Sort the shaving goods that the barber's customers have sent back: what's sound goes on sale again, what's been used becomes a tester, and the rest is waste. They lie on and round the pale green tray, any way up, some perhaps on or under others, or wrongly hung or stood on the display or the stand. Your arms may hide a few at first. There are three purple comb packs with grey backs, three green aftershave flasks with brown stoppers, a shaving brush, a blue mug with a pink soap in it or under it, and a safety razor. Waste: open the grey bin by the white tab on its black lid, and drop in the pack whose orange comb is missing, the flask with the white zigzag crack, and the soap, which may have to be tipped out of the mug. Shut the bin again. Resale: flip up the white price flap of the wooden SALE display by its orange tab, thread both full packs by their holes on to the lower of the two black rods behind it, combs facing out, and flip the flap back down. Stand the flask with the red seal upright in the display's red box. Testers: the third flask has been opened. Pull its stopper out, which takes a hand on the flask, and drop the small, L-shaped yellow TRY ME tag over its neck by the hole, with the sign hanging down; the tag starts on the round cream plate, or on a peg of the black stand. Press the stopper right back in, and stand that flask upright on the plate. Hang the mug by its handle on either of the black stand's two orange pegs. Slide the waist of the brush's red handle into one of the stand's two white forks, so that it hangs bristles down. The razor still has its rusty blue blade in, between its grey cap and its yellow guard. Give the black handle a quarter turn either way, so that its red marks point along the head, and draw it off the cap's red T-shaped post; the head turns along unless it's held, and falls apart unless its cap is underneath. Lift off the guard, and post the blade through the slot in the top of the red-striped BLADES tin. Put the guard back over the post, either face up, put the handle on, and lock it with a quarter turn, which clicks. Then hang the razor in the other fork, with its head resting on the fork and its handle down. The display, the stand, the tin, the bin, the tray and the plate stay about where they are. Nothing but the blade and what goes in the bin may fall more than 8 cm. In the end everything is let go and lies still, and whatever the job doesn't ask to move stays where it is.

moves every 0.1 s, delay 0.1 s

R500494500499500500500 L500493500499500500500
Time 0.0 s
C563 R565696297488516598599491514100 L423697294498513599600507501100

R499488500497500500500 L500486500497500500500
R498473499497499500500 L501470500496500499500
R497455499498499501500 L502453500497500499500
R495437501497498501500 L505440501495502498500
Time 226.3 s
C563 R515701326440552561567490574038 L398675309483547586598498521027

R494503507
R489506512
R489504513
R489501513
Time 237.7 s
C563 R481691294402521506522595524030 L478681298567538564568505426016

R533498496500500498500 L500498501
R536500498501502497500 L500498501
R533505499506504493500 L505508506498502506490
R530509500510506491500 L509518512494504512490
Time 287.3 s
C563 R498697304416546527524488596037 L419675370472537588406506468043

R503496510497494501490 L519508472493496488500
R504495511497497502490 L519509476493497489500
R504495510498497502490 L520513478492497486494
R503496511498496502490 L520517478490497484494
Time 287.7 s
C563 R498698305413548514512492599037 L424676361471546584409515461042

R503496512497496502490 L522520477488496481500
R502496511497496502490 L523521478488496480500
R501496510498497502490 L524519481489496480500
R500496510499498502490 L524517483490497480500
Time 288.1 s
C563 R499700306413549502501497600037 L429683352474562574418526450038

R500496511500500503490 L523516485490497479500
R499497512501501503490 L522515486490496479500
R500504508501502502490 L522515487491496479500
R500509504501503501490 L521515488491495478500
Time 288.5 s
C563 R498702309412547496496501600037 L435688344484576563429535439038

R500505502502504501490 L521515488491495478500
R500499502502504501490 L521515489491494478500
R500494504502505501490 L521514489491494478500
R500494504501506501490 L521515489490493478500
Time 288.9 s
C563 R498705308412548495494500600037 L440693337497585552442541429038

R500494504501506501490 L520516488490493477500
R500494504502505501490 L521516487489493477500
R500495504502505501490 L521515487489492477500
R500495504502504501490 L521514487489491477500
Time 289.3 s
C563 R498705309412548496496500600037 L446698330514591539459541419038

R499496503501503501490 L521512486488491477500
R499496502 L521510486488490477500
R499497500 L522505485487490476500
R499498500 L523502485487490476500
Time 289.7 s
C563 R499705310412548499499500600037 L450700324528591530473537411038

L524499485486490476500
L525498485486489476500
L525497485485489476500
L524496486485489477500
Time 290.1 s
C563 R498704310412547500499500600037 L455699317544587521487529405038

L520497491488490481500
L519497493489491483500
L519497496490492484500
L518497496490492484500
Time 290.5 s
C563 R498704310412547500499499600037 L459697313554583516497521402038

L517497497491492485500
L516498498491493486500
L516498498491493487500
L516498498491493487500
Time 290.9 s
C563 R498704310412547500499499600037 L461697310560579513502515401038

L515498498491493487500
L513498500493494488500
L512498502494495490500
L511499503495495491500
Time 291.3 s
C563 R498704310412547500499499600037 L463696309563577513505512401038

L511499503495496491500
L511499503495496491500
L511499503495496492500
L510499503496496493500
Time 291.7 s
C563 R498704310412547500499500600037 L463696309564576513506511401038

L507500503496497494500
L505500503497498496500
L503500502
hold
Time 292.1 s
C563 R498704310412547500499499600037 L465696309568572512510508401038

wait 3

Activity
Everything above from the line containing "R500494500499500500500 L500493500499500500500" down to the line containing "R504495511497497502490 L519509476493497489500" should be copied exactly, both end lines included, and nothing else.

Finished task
R500494500499500500500 L500493500499500500500
Time 0.0 s
C563 R565696297488516598599491514100 L423697294498513599600507501100

R499488500497500500500 L500486500497500500500
R498473499497499500500 L501470500496500499500
R497455499498499501500 L502453500497500499500
R495437501497498501500 L505440501495502498500
Time 226.3 s
C563 R515701326440552561567490574038 L398675309483547586598498521027

R494503507
R489506512
R489504513
R489501513
Time 237.7 s
C563 R481691294402521506522595524030 L478681298567538564568505426016

R533498496500500498500 L500498501
R536500498501502497500 L500498501
R533505499506504493500 L505508506498502506490
R530509500510506491500 L509518512494504512490
Time 287.3 s
C563 R498697304416546527524488596037 L419675370472537588406506468043

R503496510497494501490 L519508472493496488500
R504495511497497502490 L519509476493497489500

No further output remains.